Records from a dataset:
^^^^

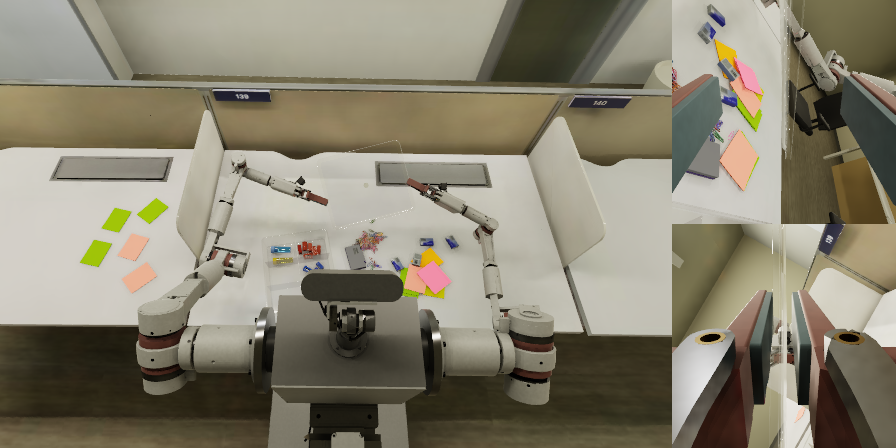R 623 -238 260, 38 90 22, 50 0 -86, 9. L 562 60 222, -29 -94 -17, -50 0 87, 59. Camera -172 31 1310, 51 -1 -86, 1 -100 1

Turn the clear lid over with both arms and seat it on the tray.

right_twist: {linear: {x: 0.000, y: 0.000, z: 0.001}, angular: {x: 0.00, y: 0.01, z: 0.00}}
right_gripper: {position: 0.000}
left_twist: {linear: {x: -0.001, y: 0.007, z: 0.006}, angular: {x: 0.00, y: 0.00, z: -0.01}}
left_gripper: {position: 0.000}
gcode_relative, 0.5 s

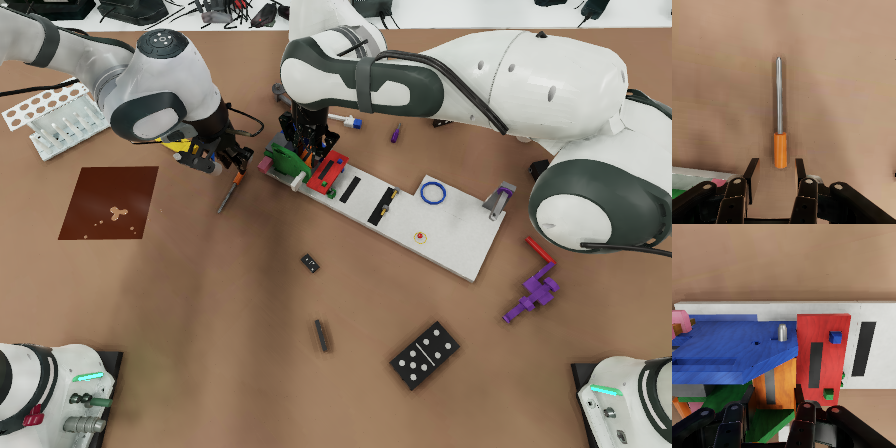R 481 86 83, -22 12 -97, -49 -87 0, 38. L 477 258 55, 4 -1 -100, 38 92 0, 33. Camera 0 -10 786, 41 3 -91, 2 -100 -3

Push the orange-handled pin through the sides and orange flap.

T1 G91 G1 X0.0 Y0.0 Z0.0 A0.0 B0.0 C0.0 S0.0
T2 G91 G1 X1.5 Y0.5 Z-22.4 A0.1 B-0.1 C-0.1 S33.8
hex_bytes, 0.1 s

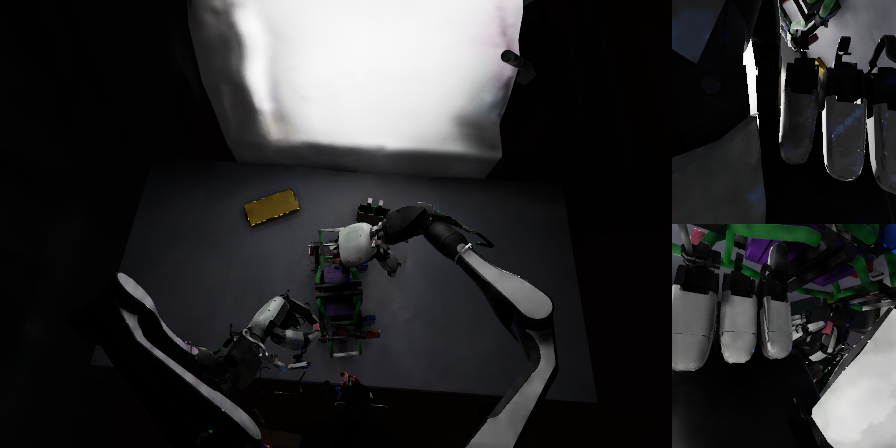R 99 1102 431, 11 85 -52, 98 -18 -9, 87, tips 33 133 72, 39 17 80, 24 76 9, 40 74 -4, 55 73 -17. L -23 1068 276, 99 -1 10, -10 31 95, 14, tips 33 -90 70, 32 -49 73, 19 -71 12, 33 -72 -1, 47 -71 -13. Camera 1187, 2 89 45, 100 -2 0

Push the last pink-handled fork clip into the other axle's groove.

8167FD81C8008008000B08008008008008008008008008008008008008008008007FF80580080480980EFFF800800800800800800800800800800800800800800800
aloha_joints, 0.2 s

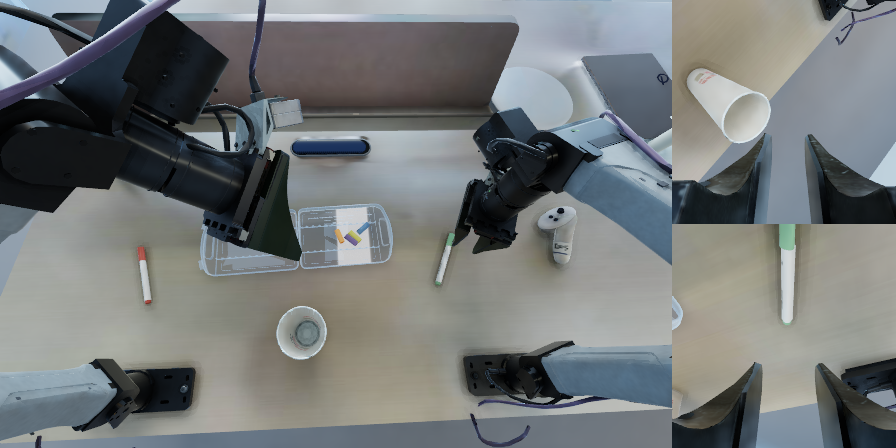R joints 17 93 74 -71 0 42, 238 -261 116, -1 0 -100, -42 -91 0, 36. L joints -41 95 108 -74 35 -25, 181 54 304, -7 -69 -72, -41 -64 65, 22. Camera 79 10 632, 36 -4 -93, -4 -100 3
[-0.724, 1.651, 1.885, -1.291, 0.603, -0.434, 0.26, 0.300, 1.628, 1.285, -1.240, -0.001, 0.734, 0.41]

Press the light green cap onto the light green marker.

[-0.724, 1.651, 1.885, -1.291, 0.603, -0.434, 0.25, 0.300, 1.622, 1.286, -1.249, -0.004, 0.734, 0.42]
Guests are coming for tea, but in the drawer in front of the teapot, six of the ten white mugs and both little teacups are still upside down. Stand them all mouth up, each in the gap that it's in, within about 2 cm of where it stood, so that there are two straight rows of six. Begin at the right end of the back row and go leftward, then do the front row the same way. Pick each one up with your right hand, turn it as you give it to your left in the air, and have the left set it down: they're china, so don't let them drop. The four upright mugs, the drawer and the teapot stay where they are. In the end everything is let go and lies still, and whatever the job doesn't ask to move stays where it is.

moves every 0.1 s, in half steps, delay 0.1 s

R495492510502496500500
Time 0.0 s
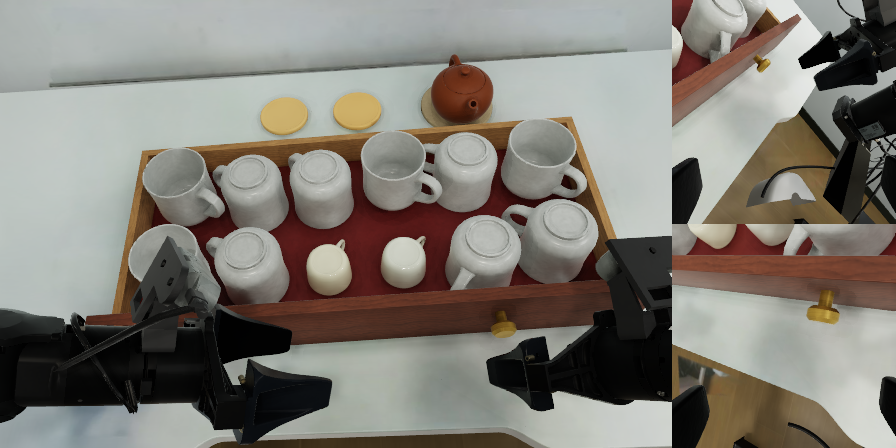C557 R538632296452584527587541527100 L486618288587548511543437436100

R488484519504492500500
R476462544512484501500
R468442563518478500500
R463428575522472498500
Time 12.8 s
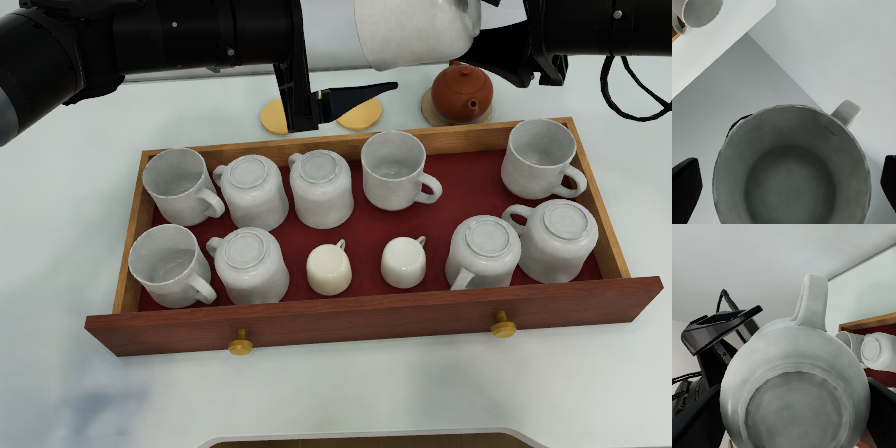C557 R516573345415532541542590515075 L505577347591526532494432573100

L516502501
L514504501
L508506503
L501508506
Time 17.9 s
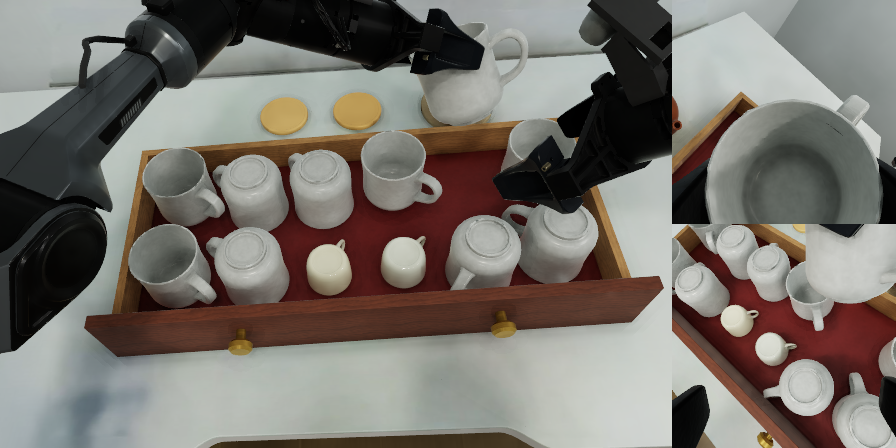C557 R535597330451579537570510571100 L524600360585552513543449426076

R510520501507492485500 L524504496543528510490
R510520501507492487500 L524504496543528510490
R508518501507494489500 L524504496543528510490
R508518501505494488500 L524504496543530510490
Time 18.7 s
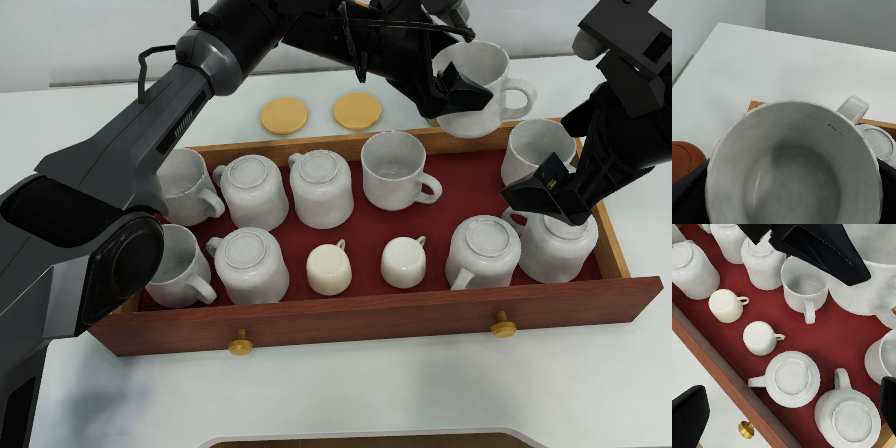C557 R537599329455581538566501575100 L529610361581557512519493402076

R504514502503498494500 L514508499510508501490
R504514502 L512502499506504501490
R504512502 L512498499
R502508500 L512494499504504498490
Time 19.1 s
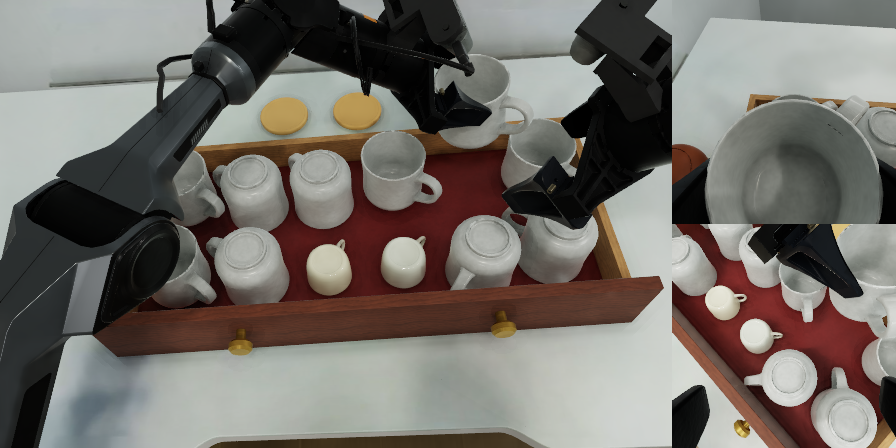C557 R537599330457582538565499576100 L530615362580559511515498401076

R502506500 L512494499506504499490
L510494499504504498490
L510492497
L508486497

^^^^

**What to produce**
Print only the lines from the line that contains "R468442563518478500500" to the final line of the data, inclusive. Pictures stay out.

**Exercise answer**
R468442563518478500500
R463428575522472498500
Time 12.8 s
C557 R516573345415532541542590515075 L505577347591526532494432573100

L516502501
L514504501
L508506503
L501508506
Time 17.9 s
C557 R535597330451579537570510571100 L524600360585552513543449426076

R510520501507492485500 L524504496543528510490
R510520501507492487500 L524504496543528510490
R508518501507494489500 L524504496543528510490
R508518501505494488500 L524504496543530510490
Time 18.7 s
C557 R537599329455581538566501575100 L529610361581557512519493402076

R504514502503498494500 L514508499510508501490
R504514502 L512502499506504501490
R504512502 L512498499
R502508500 L512494499504504498490
Time 19.1 s
C557 R537599330457582538565499576100 L530615362580559511515498401076

R502506500 L512494499506504499490
L510494499504504498490
L510492497
L508486497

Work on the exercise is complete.